Minha transição de gênero e a visibilidade trans no Brasil

Minha transição de gênero e a visibilidade trans no Brasil

No mês da visibilidade trans convidamos a consultora e mulher trans, Walleria Suri, para compartilhar sua experiência e um pouco sobre o universo da transgeneridade.

Por Walleria Suri*

Minha transição de gênero teve início no dia em que, finalmente, tive a coragem de assumir para o mundo ser uma mulher trans. Um belo dia, quando eu não mais suportava viver escondida, cumprindo cotidianamente, um papel social que não me representava em absolutamente nada, eu encarei de frente minha imagem refletida no espelho e disse que daquele momento em diante, eu lutaria contra o mundo todo, mas não lutaria mais contra minha própria essência.

“Naquela mesma tarde eu levei em um brechó todas as roupas masculinas que eu tinha, e lá troquei por roupas femininas, e no dia seguinte fui trabalhar vestida como uma mulher. Foi assim que nasci como Walleria Suri, aos 34 anos, após praticamente três décadas fingindo ser um homem cisgênero para ser aceita pela sociedade.”

Medo e capacitismo

O medo de enfrentar o preconceito que atinge de forma tão implacável as pessoas trans foi o que me fez passar tanto tempo negando para mim e escondendo da sociedade minha verdadeira identidade de gênero. Eu temia que assumir uma identidade trans no Brasil poderia anular definitivamente minha já precária inserção social, por causa do capacitismo que eu já enfrentava desde o final da adolescência, em decorrência de uma severa deficiência visual. Como nunca tinha visto uma outra mulher trans com deficiência, eu não fazia ideia do que poderia enfrentar ao iniciar uma transição de gênero num país com índices tão altos de violência contra LGBTI+ e de extrema exclusão e invisibilidade das pessoas com deficiência. Por isso, eu queria me sentir forte e preparada para enfrentar tudo o que viria, antes de decidir iniciar minha transição. Esse sentimento nunca veio, mas eu acabei “me assumindo” assim mesmo, para não enlouquecer ou tirar minha própria vida.

Transição

No entanto, muitas mulheres e homens trans iniciam o processo de transição já na adolescência, existindo também quem manifeste uma clara identidade trans ainda na infância.

“Ao contrário do que muitas pessoas pensam, o processo de transição de gênero não começa com as intervenções hormonais e cirúrgicas responsáveis pelas modificações corporais almejadas por pessoas trans.”

Muito mais do que um processo clínico de tratamento médico, a transição é um movimento íntimo de autoafirmação de uma pessoa trans que tem início quando ela passa a se apropriar dos elementos e signos que socialmente pertencem e representam gênero diverso daquele que lhe foi atribuído ao nascer, em função de sua constituição biológica.
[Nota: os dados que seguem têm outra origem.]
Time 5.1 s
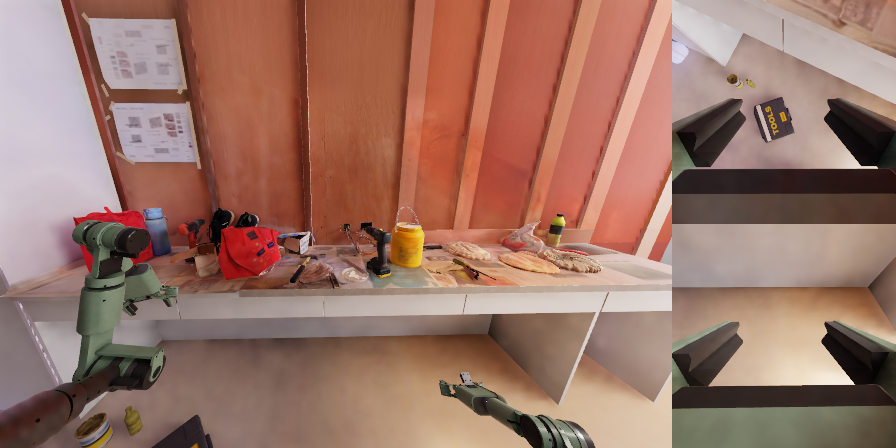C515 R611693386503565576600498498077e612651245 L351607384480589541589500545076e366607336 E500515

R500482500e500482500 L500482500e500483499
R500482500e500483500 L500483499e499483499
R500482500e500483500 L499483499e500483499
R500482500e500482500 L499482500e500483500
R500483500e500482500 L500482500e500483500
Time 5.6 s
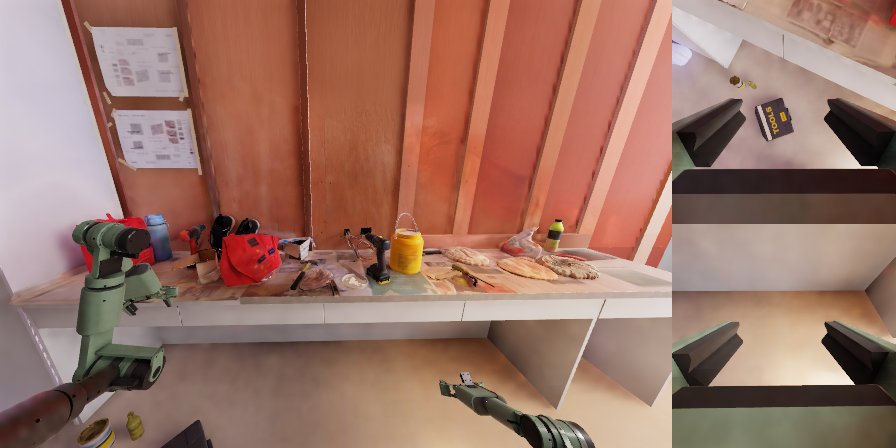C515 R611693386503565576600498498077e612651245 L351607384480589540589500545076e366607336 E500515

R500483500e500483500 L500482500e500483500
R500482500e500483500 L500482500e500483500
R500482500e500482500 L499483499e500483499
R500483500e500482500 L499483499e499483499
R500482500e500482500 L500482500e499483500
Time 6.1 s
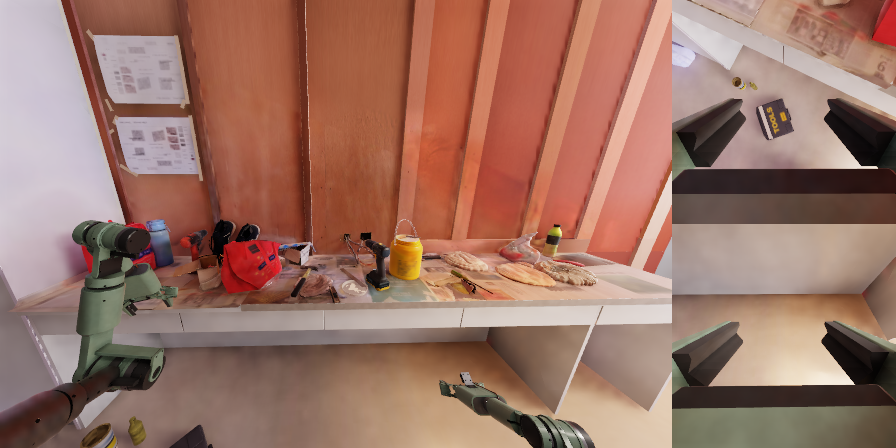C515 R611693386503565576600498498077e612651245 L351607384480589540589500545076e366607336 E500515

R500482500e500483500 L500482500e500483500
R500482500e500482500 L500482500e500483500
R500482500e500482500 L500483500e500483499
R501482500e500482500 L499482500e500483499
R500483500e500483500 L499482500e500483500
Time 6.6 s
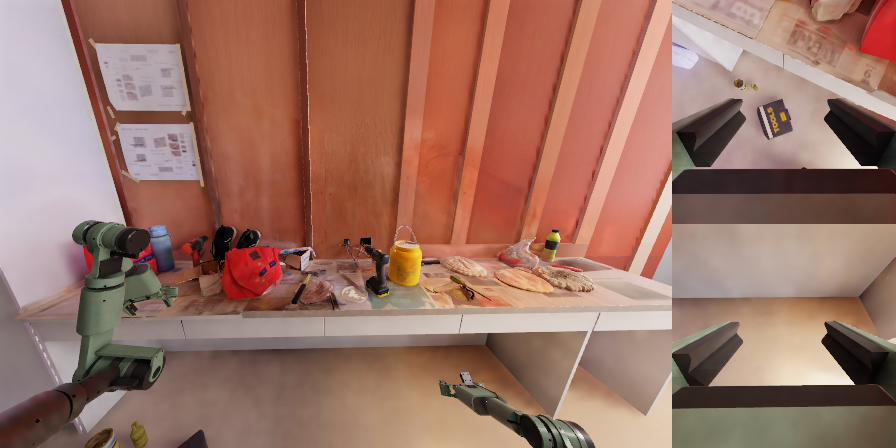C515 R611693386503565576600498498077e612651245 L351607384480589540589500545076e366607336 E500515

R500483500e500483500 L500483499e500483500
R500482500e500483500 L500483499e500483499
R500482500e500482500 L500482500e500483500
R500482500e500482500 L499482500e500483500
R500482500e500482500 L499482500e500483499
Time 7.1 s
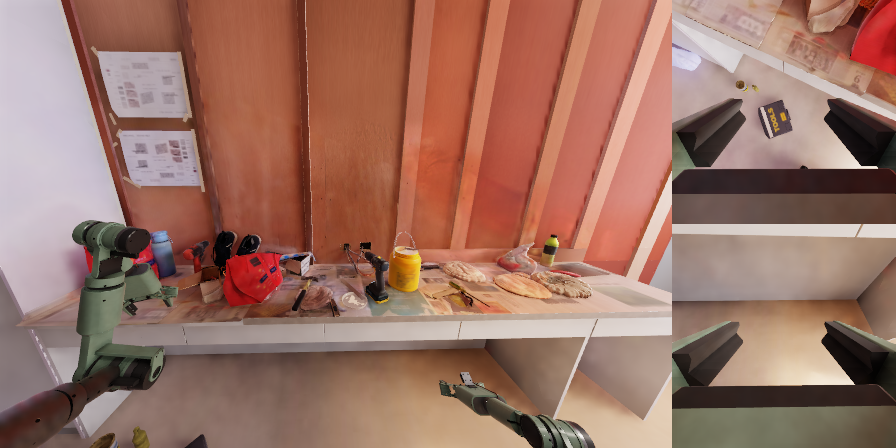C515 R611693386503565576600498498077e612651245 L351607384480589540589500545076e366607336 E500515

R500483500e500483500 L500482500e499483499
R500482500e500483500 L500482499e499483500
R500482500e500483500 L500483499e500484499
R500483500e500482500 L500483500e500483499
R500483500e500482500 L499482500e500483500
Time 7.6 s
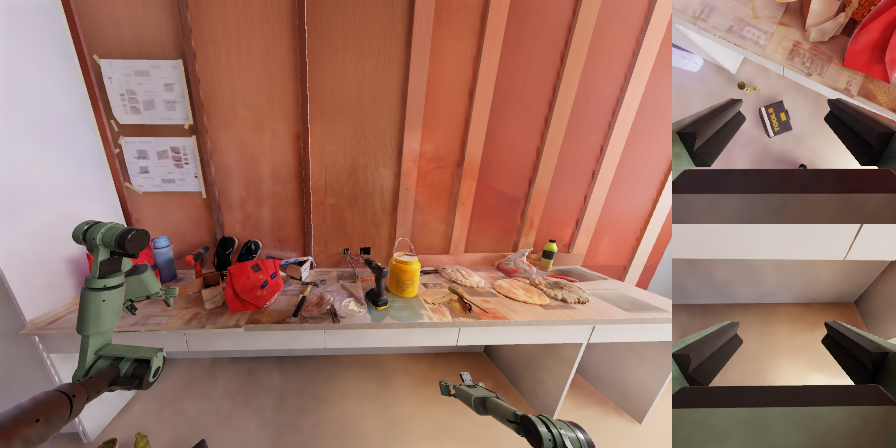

A amplitude da transição de gênero ocorre de forma única para cada pessoa trans, envolvendo um conjunto de fatores que vão desde a compreensão individual de gênero até a realidade econômica da pessoa, passando por valores estéticos, culturais e afetivos cristalizados em sua personalidade. Dessa forma, a adoção de um nome social ou o hábito de pintar as unhas, desenhar a sobrancelha e usar maquiagem já podem simbolizar o início de uma transição, em se tratando de uma mulher trans, que pode ou não evoluir para transformações físicas mais profundas.

Afirmação social e de gênero

A redesignação sexual, por exemplo, é um procedimento cirúrgico que faz parte de todo processo de transição de gênero, mas esta intervenção cirúrgica não é essencial para que a transição ocorra. Seja por convicções pessoais ou impedimentos clínicos, há muitas mulheres e homens trans que não colocam a readequação genital entre suas demandas de transição.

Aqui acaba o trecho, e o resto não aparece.